DGRC: An Effective Fine-tuning Framework for Distractor Generation in Chinese Multi-choice Reading Comprehension
Runfeng Lin, Dacheng Xu, Huijiang Wang, Zebiao Chen, Yating Wang, Shouqiang Liu
TL;DR
This work tackles the challenge of generating plausible distractors for Chinese natural-questions in multi-choice reading comprehension by introducing DGRC, a fine-tuning framework that combines hard chain-of-thought, multi-task learning, and generation mask patterns. DGRC is evaluated on authentic Chinese exam datasets (C^3 and Logiqa) and shows substantial gains, with BLEU scores improving by more than 2.5× and human evaluation favoring DGRC-produced distractors. The analysis reveals that each component—hard CoT, multi-task learning, and end-to-end masking—contributes to improved distractor quality, with ablation studies highlighting their relative importance. The approach advances NQDG in Chinese settings and provides a practical framework for producing exam-aligned distractors in standardized testing contexts.
Abstract
When evaluating a learner's knowledge proficiency, the multiple-choice question is an efficient and widely used format in standardized tests. Nevertheless, generating these questions, particularly plausible distractors (incorrect options), poses a considerable challenge. Generally, the distractor generation can be classified into cloze-style distractor generation (CDG) and natural questions distractor generation (NQDG). In contrast to the CDG, utilizing pre-trained language models (PLMs) for NQDG presents three primary challenges: (1) PLMs are typically trained to generate ``correct'' content, like answers, while rarely trained to generate ``plausible" content, like distractors; (2) PLMs often struggle to produce content that aligns well with specific knowledge and the style of exams; (3) NQDG necessitates the model to produce longer, context-sensitive, and question-relevant distractors.
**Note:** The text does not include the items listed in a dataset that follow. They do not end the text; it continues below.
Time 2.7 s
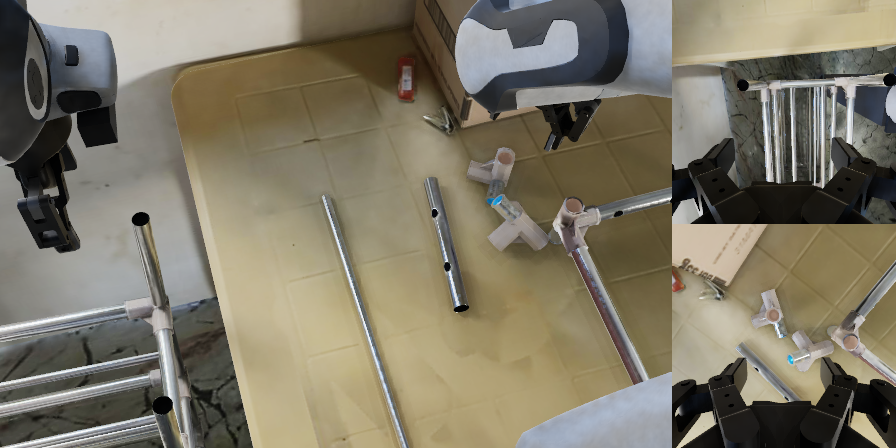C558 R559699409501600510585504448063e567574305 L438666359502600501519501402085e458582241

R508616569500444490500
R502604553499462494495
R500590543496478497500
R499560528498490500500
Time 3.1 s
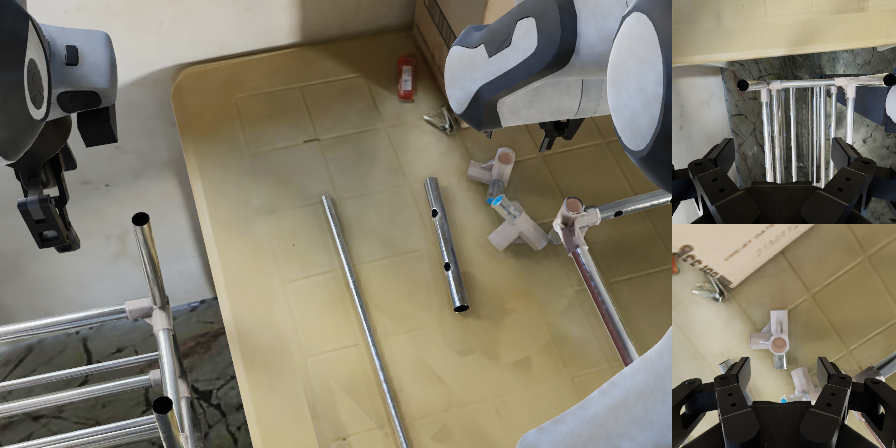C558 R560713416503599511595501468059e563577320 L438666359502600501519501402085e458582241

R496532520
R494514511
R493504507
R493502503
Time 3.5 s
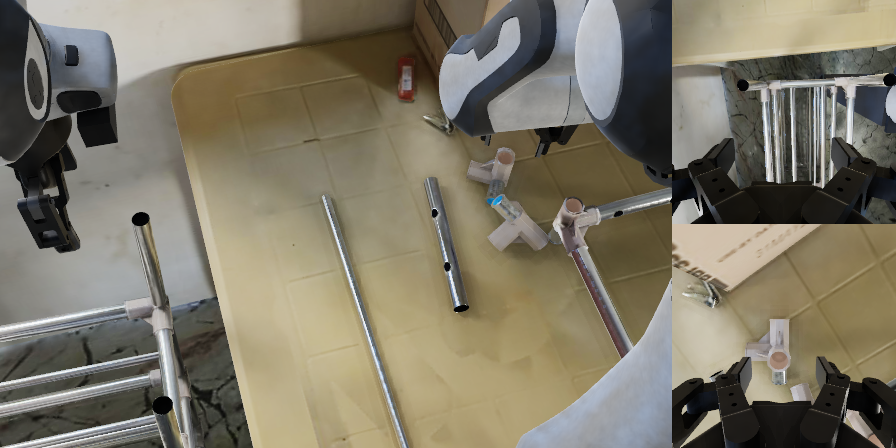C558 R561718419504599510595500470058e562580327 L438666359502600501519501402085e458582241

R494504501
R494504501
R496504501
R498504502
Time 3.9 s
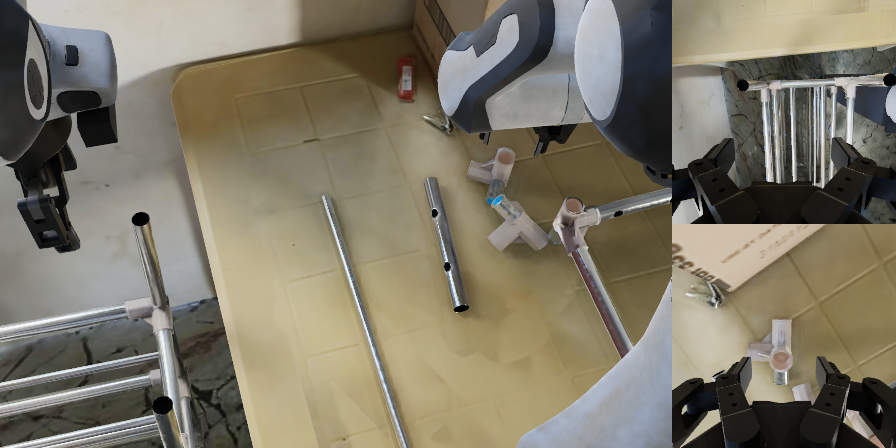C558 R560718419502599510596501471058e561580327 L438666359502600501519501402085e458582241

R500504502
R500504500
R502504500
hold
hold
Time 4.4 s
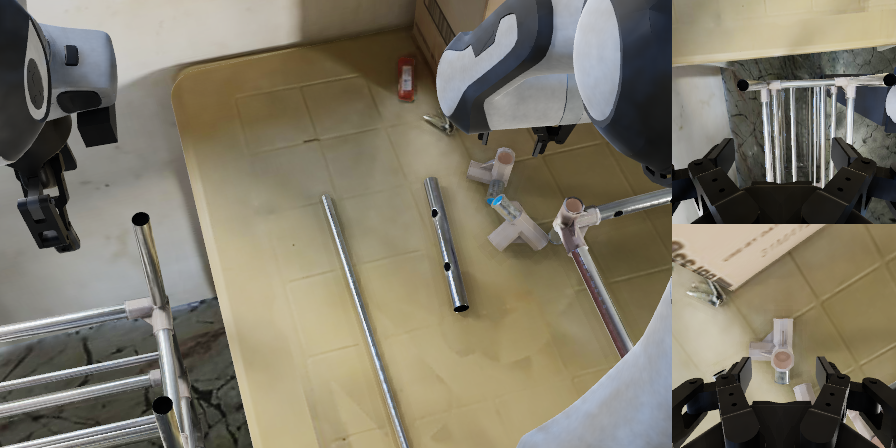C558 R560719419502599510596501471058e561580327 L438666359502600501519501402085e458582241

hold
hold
In this study, we introduce a fine-tuning framework named DGRC for NQDG in Chinese multi-choice reading comprehension from authentic examinations. DGRC comprises three major components: hard chain-of-thought, multi-task learning, and generation mask patterns. The experiment results demonstrate that DGRC significantly enhances generation performance, achieving a more than 2.5-fold improvement in BLEU scores.